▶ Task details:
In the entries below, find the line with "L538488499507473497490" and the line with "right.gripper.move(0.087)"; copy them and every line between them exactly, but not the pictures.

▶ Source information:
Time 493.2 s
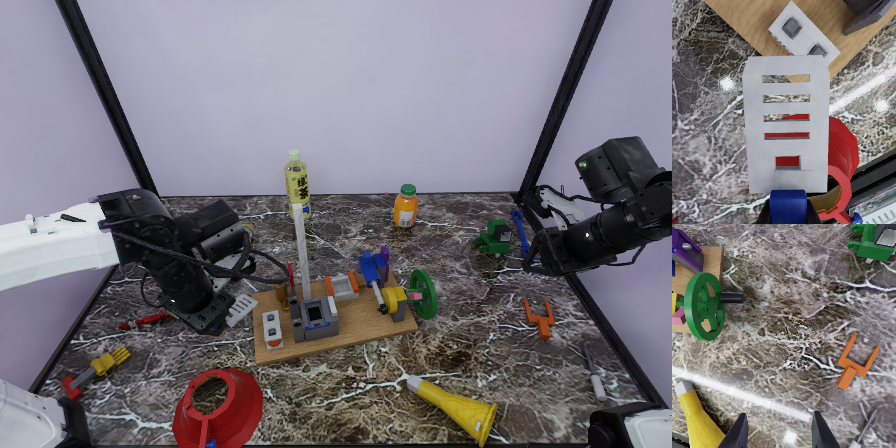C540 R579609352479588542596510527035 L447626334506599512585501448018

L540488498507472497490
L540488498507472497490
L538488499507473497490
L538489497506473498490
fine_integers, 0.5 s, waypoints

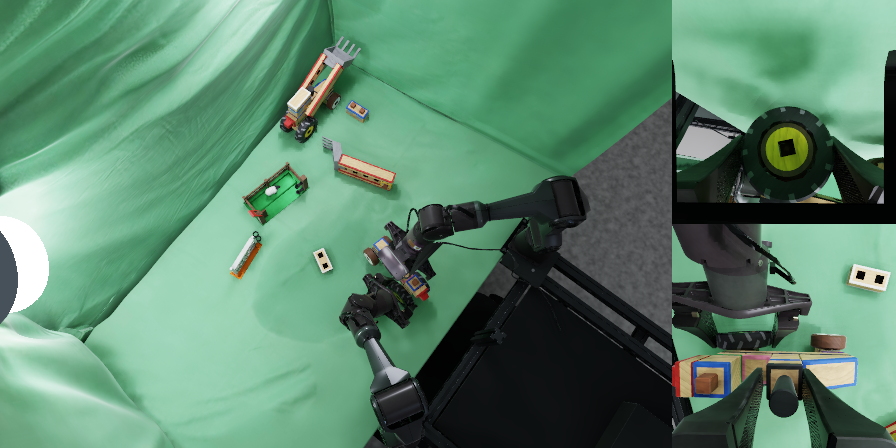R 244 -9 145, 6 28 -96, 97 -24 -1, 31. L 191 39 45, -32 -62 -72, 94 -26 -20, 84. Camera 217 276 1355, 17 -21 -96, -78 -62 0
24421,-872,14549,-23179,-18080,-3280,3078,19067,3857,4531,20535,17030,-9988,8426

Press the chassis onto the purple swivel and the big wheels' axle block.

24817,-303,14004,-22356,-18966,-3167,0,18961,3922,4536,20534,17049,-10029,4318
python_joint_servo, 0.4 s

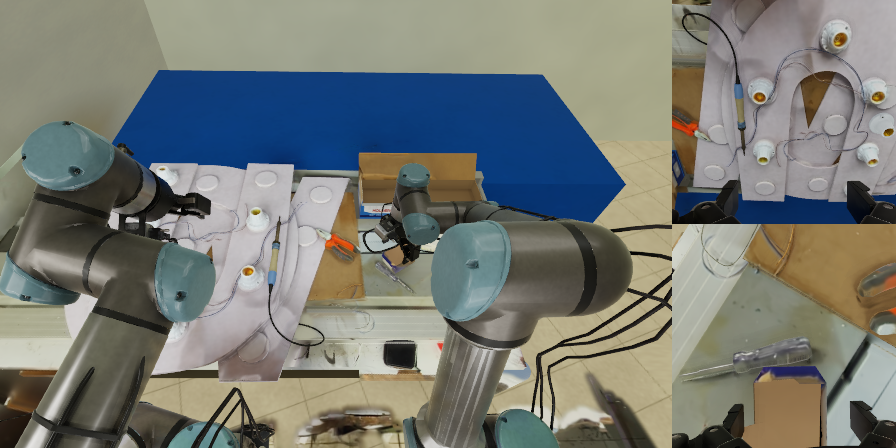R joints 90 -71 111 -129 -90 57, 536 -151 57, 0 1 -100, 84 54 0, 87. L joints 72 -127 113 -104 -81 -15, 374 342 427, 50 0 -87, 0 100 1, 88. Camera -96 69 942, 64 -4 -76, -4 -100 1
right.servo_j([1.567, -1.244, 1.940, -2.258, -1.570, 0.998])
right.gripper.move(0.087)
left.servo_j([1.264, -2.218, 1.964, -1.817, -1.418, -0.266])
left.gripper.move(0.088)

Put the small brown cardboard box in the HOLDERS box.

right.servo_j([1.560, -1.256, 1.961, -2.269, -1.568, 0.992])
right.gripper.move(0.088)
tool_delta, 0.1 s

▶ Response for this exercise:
L538488499507473497490
L538489497506473498490
fine_integers, 0.5 s, waypoints

R 244 -9 145, 6 28 -96, 97 -24 -1, 31. L 191 39 45, -32 -62 -72, 94 -26 -20, 84. Camera 217 276 1355, 17 -21 -96, -78 -62 0
24421,-872,14549,-23179,-18080,-3280,3078,19067,3857,4531,20535,17030,-9988,8426

Press the chassis onto the purple swivel and the big wheels' axle block.

24817,-303,14004,-22356,-18966,-3167,0,18961,3922,4536,20534,17049,-10029,4318
python_joint_servo, 0.4 s

R joints 90 -71 111 -129 -90 57, 536 -151 57, 0 1 -100, 84 54 0, 87. L joints 72 -127 113 -104 -81 -15, 374 342 427, 50 0 -87, 0 100 1, 88. Camera -96 69 942, 64 -4 -76, -4 -100 1
right.servo_j([1.567, -1.244, 1.940, -2.258, -1.570, 0.998])
right.gripper.move(0.087)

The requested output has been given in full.